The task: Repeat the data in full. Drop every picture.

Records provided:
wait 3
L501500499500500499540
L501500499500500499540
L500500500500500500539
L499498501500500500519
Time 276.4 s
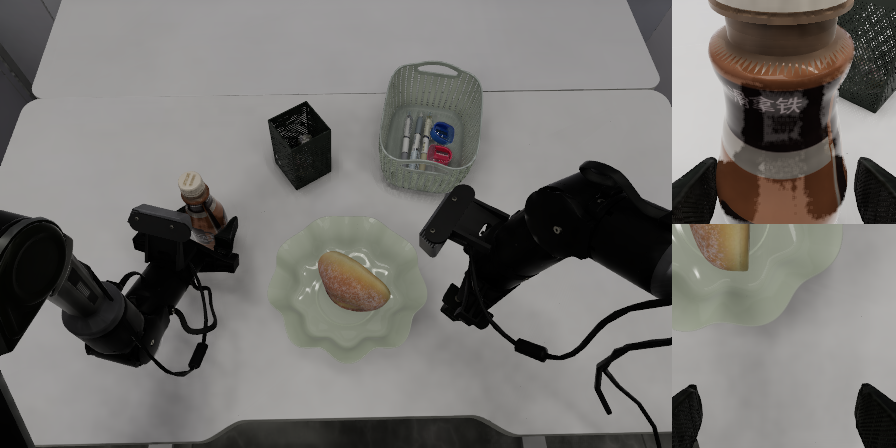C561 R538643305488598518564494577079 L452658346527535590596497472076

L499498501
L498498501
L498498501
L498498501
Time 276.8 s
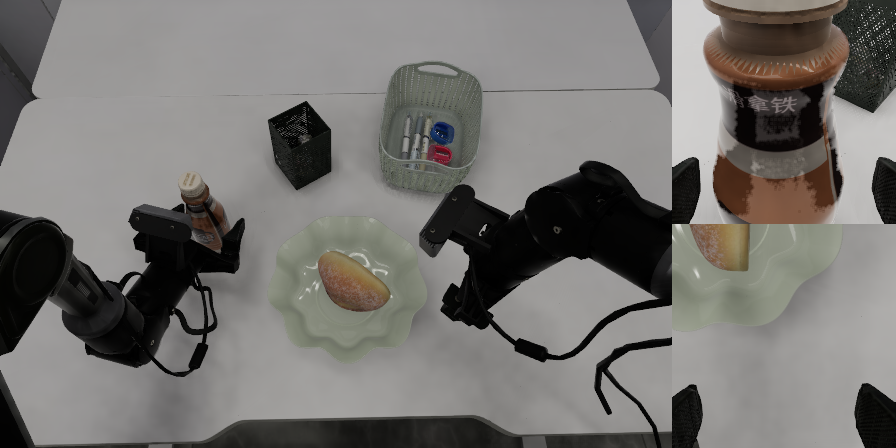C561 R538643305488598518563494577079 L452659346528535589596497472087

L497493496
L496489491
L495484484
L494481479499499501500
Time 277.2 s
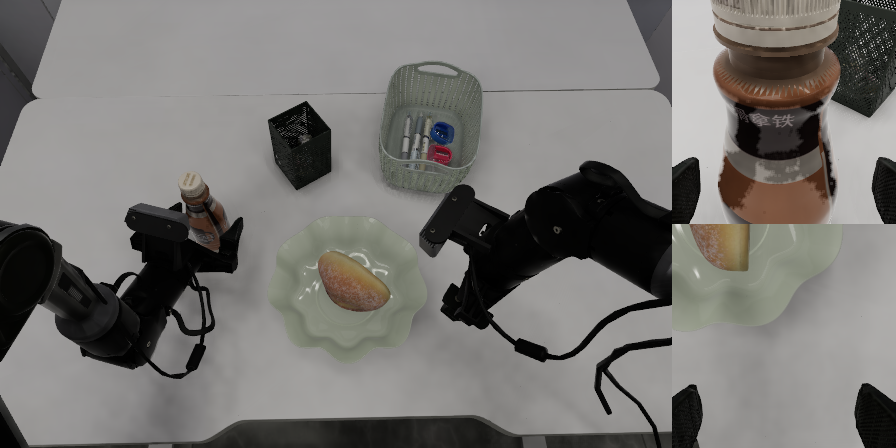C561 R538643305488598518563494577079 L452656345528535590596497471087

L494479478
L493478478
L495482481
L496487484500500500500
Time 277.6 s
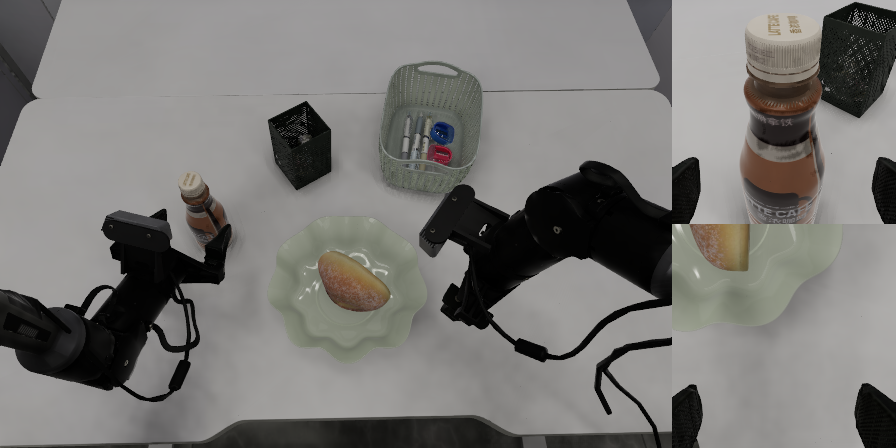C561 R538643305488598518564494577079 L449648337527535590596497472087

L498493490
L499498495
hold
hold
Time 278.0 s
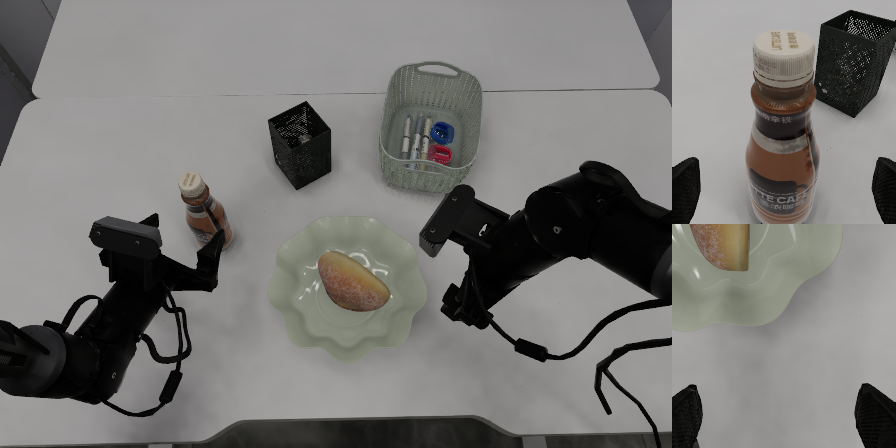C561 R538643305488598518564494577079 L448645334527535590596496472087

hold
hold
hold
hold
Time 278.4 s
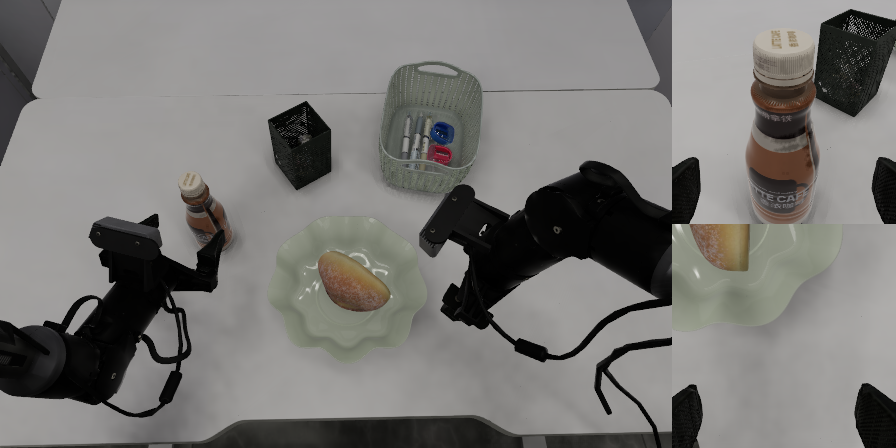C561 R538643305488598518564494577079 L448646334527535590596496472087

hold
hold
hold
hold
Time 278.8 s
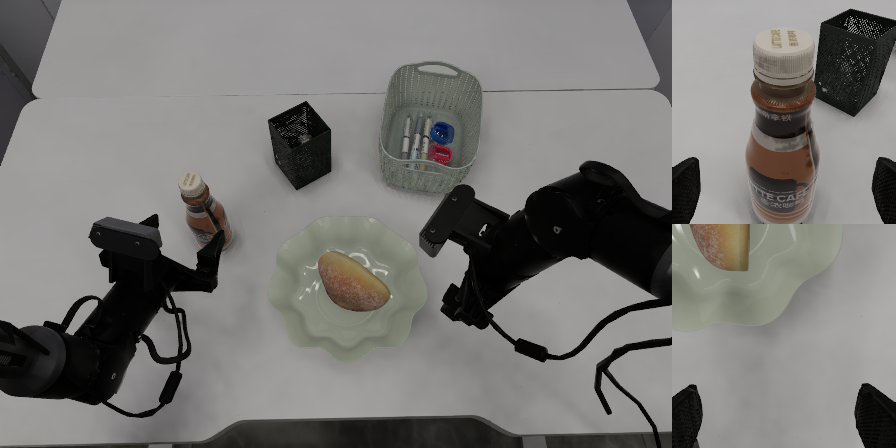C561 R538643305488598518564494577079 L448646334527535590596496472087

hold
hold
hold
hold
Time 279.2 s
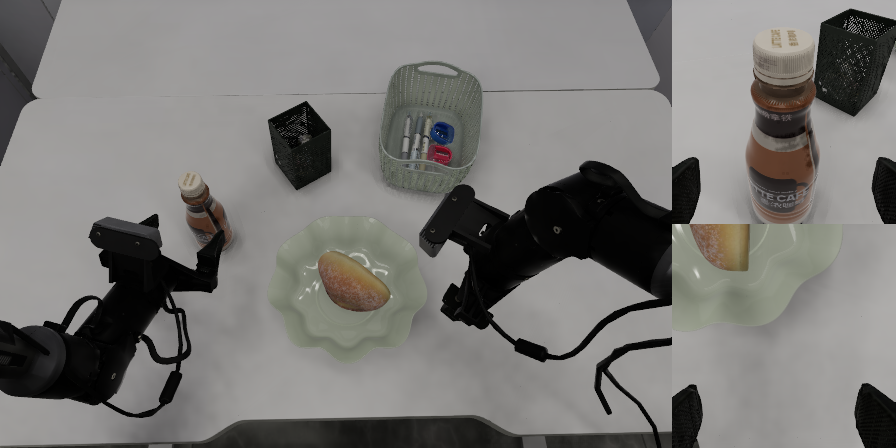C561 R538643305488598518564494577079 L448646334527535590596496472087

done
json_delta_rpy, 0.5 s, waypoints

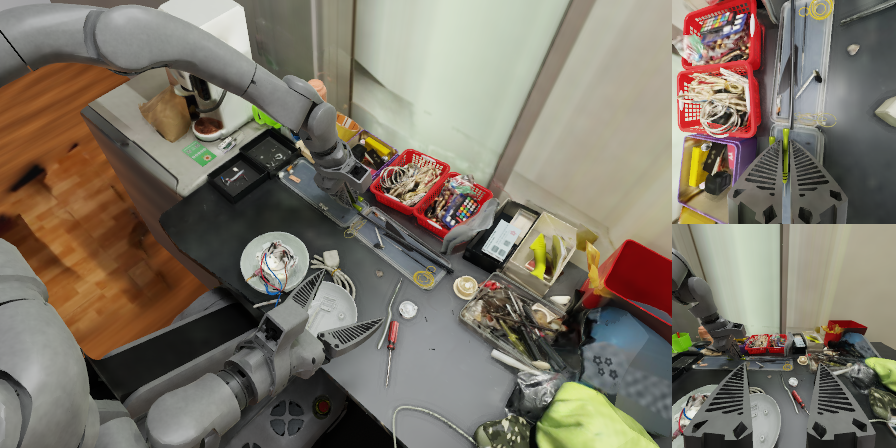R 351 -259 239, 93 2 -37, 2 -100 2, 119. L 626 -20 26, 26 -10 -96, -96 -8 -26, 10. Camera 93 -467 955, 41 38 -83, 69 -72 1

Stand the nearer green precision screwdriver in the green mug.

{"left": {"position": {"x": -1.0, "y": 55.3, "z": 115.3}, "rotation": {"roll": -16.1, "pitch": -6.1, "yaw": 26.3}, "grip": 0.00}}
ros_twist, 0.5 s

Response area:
wait 3
L501500499500500499540
L501500499500500499540
L500500500500500500539
L499498501500500500519
Time 276.4 s
C561 R538643305488598518564494577079 L452658346527535590596497472076

L499498501
L498498501
L498498501
L498498501
Time 276.8 s
C561 R538643305488598518563494577079 L452659346528535589596497472087

L497493496
L496489491
L495484484
L494481479499499501500
Time 277.2 s
C561 R538643305488598518563494577079 L452656345528535590596497471087

L494479478
L493478478
L495482481
L496487484500500500500
Time 277.6 s
C561 R538643305488598518564494577079 L449648337527535590596497472087

L498493490
L499498495
hold
hold
Time 278.0 s
C561 R538643305488598518564494577079 L448645334527535590596496472087

hold
hold
hold
hold
Time 278.4 s
C561 R538643305488598518564494577079 L448646334527535590596496472087

hold
hold
hold
hold
Time 278.8 s
C561 R538643305488598518564494577079 L448646334527535590596496472087

hold
hold
hold
hold
Time 279.2 s
C561 R538643305488598518564494577079 L448646334527535590596496472087

done
json_delta_rpy, 0.5 s, waypoints

R 351 -259 239, 93 2 -37, 2 -100 2, 119. L 626 -20 26, 26 -10 -96, -96 -8 -26, 10. Camera 93 -467 955, 41 38 -83, 69 -72 1

Stand the nearer green precision screwdriver in the green mug.

{"left": {"position": {"x": -1.0, "y": 55.3, "z": 115.3}, "rotation": {"roll": -16.1, "pitch": -6.1, "yaw": 26.3}, "grip": 0.00}}
ros_twist, 0.5 s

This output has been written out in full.